315 thoughts on “My Tattoo Removal & The Power of Stillness

  1. If we could handle a painful operation like this, what else could we do? Sometimes it takes something really painful or even life threatening to learn to surrender to stillness, which is basically to surrender to God. Beautiful sharing Katerina, thank you.

  2. All the tension and conflict that can occur within myself or with another is BECAUSE I’ve left my Stillness. None of this ‘she said this/He did that’ stuff, that comes in after we leave our Stillness. Thank you Katerina for this reminder.

  3. I am totally amazed at how we actually fight ourselves so that we don’t get to feel how powerful we are and how exhausting it is to continually fight our innate stillness. No wonder we are all living in exhaustion.
    The more I allow myself to drop into the stillness the more I feel my own love the feeling is quite exquisite and I am left wondering why I put up such a fight to deny myself this love that I have craved all my life.

  4. It is quite interesting, that getting tattoos became so fashionable in the last recent years. What does it actually reflects back where we as humanity are at? Why do we need that kind of painful accessory to cover ourselves? What if those who carry those widespread tattoos are the most sensitive people, that actual rebel against the falsity they feel in this world and mistakenly but intentionally protect themselves with that kind of look?

  5. You must be out of your own stillness and love for yourself when you decide to get a tattoo. How could you otherwise go somewhere to have pain?

  6. “Let my stillness instruct my next movement or behaviour.” Beautifully expressed Katerina, we will always connect to the quality of love and preciousness within us the more we surrender and allow our body to lead the way.

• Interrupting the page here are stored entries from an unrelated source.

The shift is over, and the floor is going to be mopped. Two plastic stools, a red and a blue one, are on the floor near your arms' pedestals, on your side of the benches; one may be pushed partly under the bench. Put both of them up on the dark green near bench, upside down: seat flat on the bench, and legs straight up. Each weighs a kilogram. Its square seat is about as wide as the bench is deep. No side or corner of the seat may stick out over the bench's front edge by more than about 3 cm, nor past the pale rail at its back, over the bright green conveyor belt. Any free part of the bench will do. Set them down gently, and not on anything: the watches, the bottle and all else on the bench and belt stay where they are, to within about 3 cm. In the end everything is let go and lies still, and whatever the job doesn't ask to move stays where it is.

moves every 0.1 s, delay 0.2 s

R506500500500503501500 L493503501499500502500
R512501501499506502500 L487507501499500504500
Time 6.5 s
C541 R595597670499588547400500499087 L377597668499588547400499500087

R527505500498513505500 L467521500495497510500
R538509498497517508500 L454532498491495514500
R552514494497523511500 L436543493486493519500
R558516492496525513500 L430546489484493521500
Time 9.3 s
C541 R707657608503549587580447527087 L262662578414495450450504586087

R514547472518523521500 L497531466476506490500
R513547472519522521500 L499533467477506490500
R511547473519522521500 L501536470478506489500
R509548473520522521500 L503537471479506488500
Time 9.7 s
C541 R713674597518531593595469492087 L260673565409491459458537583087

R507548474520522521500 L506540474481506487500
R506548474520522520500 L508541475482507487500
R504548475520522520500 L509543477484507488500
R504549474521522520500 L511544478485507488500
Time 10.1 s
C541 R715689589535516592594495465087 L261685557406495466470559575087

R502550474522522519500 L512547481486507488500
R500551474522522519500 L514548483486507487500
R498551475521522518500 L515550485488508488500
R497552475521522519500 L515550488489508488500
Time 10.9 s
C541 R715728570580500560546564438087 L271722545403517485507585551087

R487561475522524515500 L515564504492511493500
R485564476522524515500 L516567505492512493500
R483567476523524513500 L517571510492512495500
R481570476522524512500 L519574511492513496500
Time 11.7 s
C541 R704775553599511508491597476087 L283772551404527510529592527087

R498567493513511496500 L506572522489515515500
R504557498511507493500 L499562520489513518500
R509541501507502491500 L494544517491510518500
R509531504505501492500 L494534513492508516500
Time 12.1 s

  7. Recently, I have been getting leg cramps on waking in the morning and now since reading your blog, rather than bracing myself and jumping out of bed to relieve the pain, I stay in bed for a while to feel the depth of the pain and to uncover what it is that I have created which is being released from my body. This allows a deeper connection with me at the start of my day. Thank you for the inspiration to feel what is beneath my pain.

    1. Allowing ourselves to feel the pain and go deeper allows for us to release so much more. We can then appreciate the healing that is happening and we stay connected. A lovely sharing, thank you Elizabeth.

  8. As I read your blog I am reminded of the force that goes into life and the surrender that supports us when we take our foot off the pedal. That is what I can feel in your blog. Once we take the foot off the pedal and stop pushing through pretending we are not feeling what we are feeling then we can see why we did what we did and let go of the hurt and pain we have been carrying around.